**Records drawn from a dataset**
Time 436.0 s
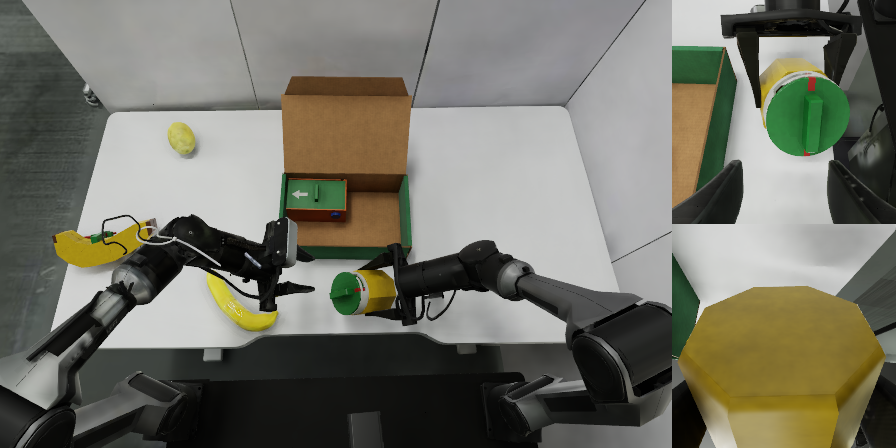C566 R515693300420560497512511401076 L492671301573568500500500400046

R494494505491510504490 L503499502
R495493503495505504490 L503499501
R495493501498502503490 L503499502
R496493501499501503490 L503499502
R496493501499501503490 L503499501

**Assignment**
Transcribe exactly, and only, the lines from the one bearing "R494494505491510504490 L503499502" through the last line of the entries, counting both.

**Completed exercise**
R494494505491510504490 L503499502
R495493503495505504490 L503499501
R495493501498502503490 L503499502
R496493501499501503490 L503499502
R496493501499501503490 L503499501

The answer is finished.